Figure 3 from the paper (c) The authors 2020. Reproduced under the CC-BY license

This paper applies subgroup discovery (SGD) to detect domain applicability (DA) of three ML models for predicting formation energies of certain solid state materials. The authors define several DA features such as unit cell dimensions, composition, and interatomic distances. The features are different than the (much more complex) representations used as input to the ML models. The SGD algorithm then uses the DA features together with the ML-model errors to determine a selector (σf) by finding the largest possible subgroup of molecular systems (coverage) with the lowest possible error. 

The selector is a definition of this subgroup in terms of the some of the DA features, which are automatically chosen by the SGD algorithm. For example, the DA of one of the models is defined by three DA features: 

where "^" means "and". The MAE for this DA is 7.6 meV/cation, compared to 14.2 meV/cation for the test set used to train the ML model.

Interestingly, the three ML models this analysis was applied to had virtually the same overall MAEs but  different DAs and quite different MAEs within each domain. Also, the coverage of each DA varied considerably.

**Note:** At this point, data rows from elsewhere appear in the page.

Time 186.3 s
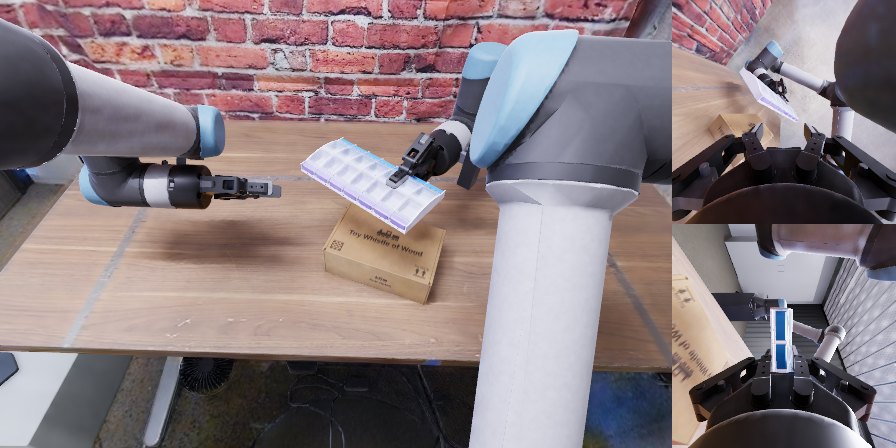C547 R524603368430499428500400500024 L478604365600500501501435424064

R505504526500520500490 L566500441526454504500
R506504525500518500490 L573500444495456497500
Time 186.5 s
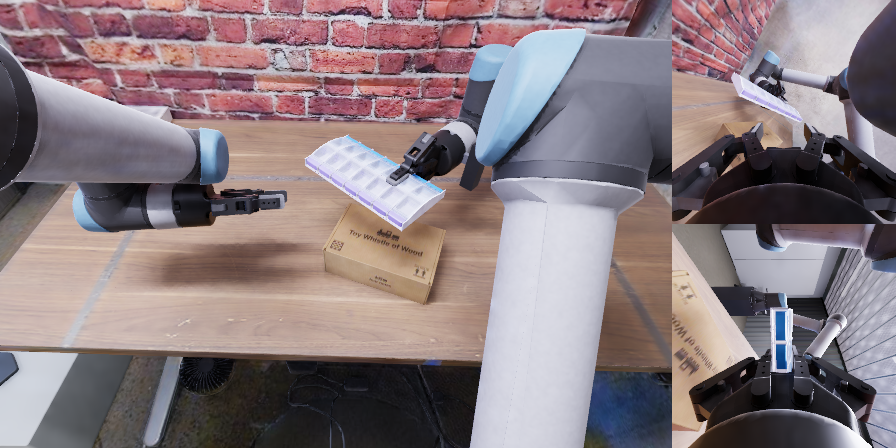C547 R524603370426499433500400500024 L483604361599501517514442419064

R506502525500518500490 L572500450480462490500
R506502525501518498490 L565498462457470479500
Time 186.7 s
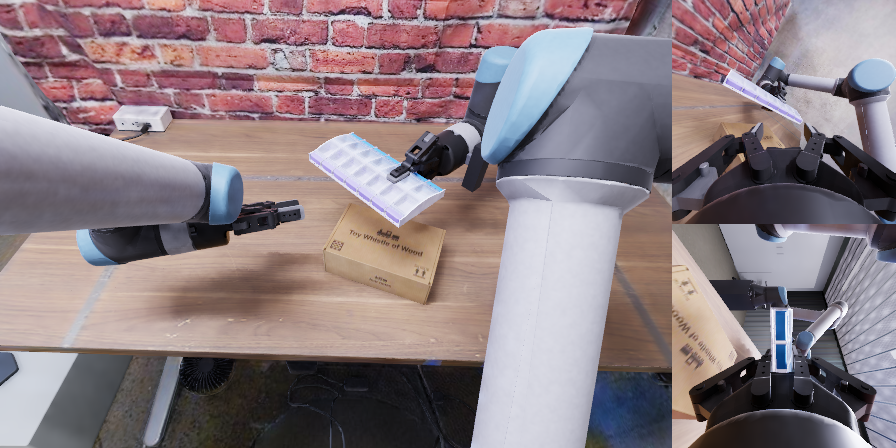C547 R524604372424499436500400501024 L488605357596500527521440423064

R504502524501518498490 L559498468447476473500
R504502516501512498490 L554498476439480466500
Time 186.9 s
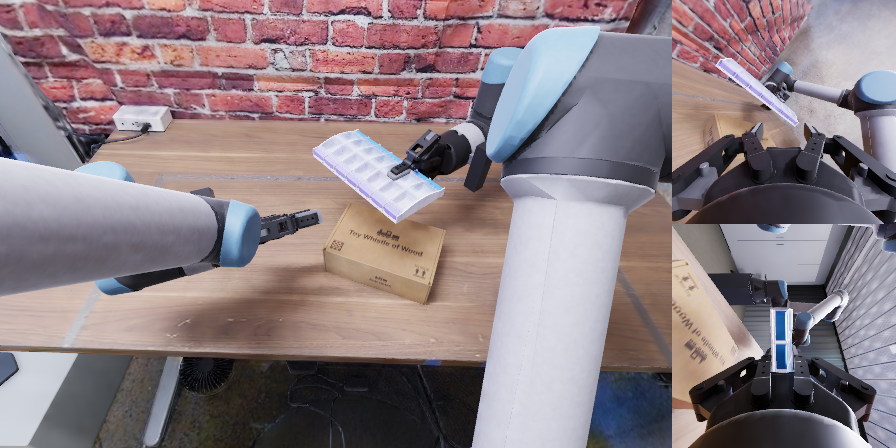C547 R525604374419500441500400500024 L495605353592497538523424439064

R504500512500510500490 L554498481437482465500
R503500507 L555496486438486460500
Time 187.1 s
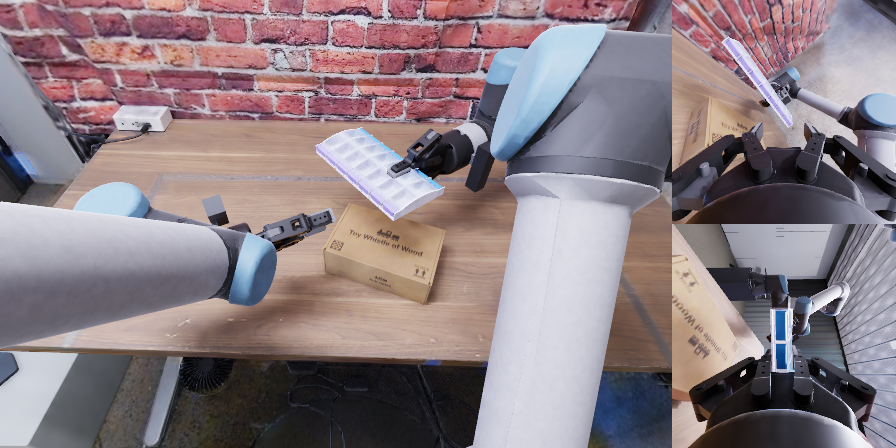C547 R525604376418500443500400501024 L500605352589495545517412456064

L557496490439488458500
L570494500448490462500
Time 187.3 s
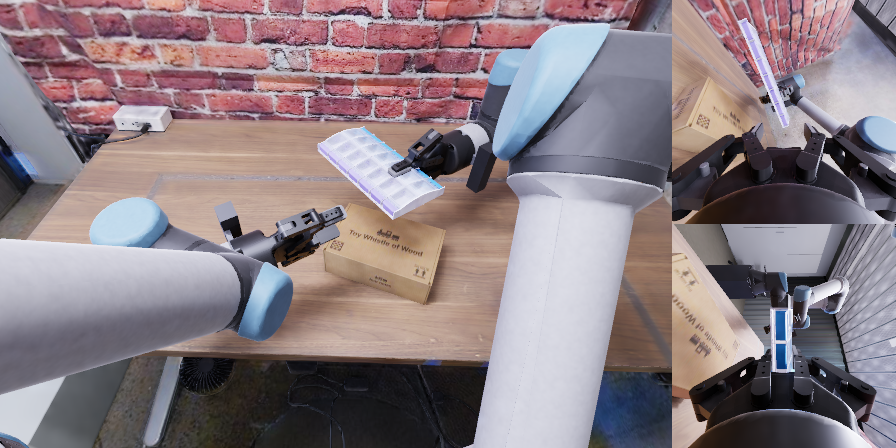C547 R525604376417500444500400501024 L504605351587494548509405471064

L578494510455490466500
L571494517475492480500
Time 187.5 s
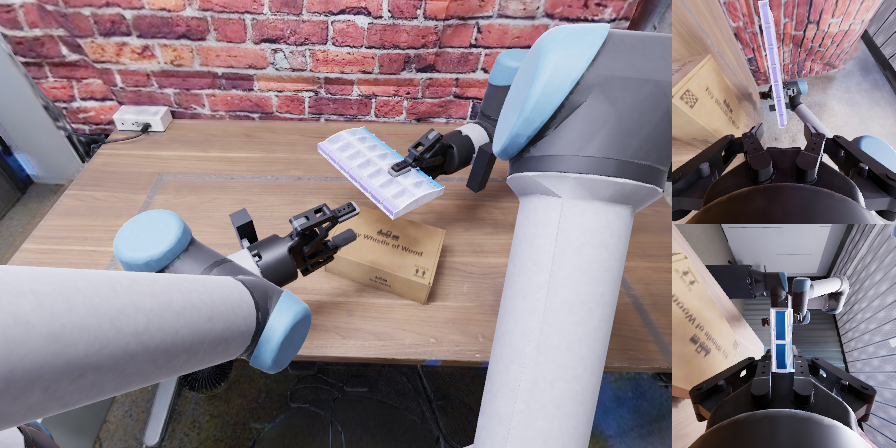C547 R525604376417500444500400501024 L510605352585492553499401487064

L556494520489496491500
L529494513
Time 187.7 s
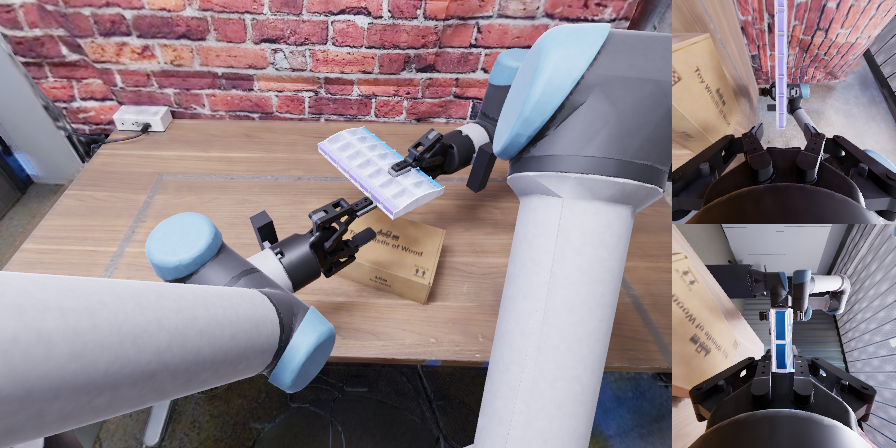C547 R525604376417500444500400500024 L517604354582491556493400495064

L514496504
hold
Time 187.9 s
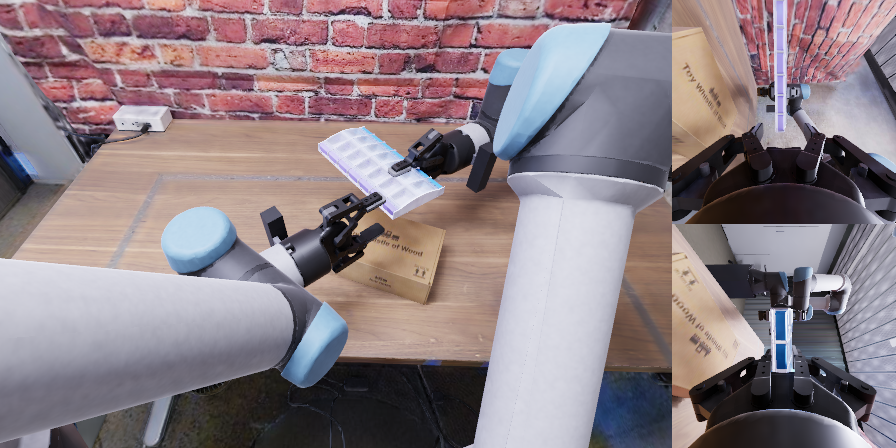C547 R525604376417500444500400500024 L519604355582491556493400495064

The SGD method appears to be a very useful and generally applicable tool for ML. The SGD algorithm used for this study is freely available here.

Monday, September 28, 2020

Regio-selectivity prediction with a machine-learned reaction representation and on-the-fly quantum mechanical descriptors

Yanfei Guan, Connor W. Coley, Haoyang Wu, Duminda Ranasinghe, EstherHeid, Thomas J. Struble, Lagnajit Pattanaik, William H. Green, and Klavs F. Jensen (2020)

Highlighted by Jan Jensen

Figure 3 from the paper. (c) The authors 2020 reproduced under the CC BY-NC-ND 4.0 license

The red and green columns show the accuracy of regioselectivity prediction as a function of training set size (N) for two ML-models: one based on QM descriptors and the other based on a graph NN (GNN). For N = 200 QM outperforms GNN by 9%, but the performance of QM doesn't improve by more than 1.5% for larger training sets. GNN does improve and ends up outperforming QM by 2.5% for large training sets.

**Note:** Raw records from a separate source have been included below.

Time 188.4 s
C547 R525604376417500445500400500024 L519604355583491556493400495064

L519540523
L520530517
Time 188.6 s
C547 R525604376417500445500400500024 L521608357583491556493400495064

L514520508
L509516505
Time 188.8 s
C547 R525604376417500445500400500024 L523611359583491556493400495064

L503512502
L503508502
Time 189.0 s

Combining QM and GNN (QM-GNN) gives roughly the same accuracy as QM and GNN for small and large training sets, respectively. To remove the cost of the QM, a separate GNN model for the QM descriptors is developed and combined with the GNN model of regioselectivity (ml-QM-GNN), which gives roughly the same results at much faster speed. Note that this GNN descriptor model is trained on a different, and much larger, data set (since no experimental data is needed) and can be used to augment other types of predictions.

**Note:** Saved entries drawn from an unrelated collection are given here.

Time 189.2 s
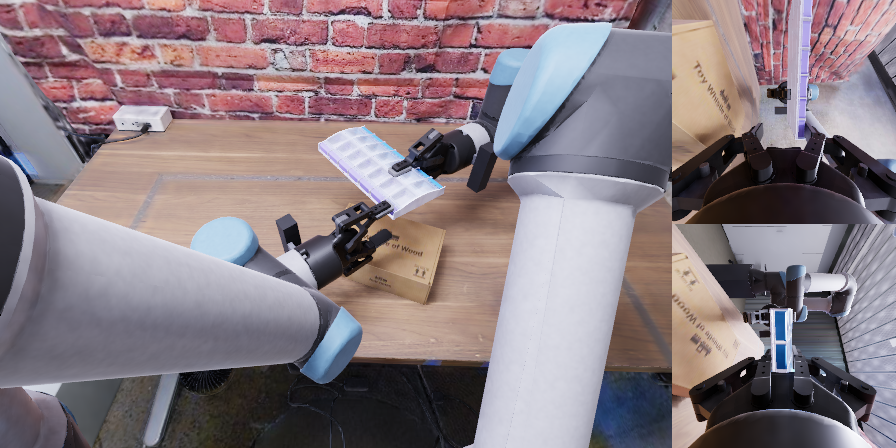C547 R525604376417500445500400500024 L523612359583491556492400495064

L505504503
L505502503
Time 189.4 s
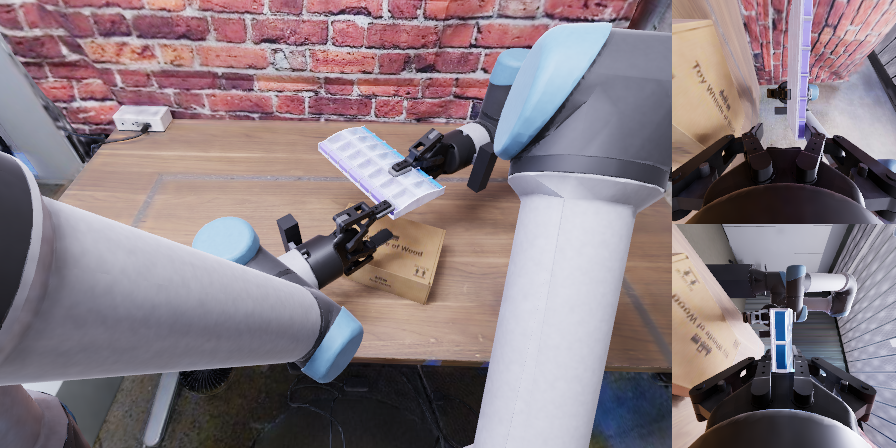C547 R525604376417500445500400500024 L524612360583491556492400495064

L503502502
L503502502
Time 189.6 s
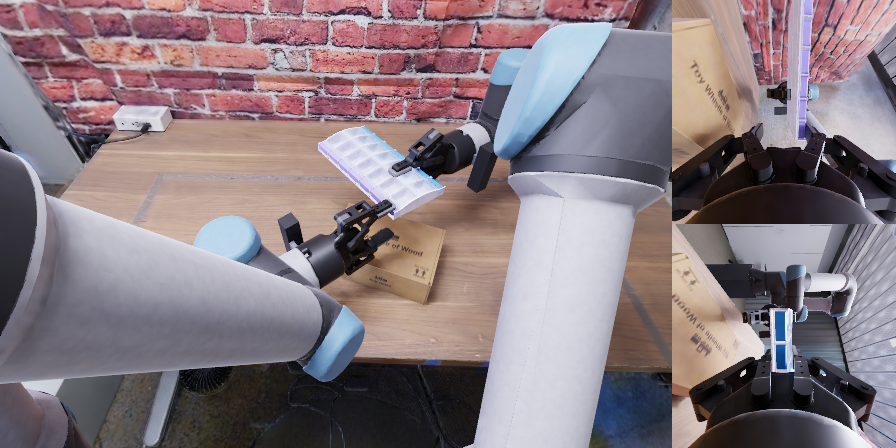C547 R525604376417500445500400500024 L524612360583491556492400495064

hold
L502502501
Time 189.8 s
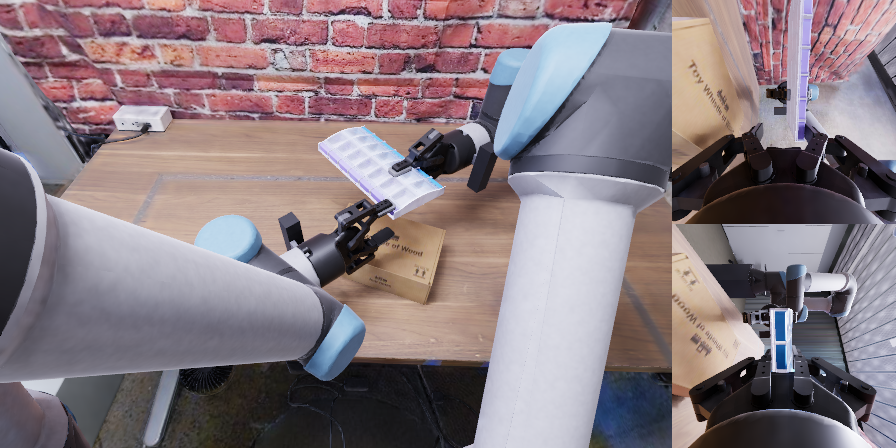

The fact that ml-QM-GNN outperforms QM-GNN for N = 200 indicates the accuracies are good to no more than +/- 1%, so the slightly better performance for ml-QM-GNN compared to GNN for N = 2000 is not real. So ml-QM only enhances the accuracy for ca N < 1000 for this particular property, but is definitely worth doing for problems with only a few hundred data points. Especially now that the ml-QM model is already has been developed.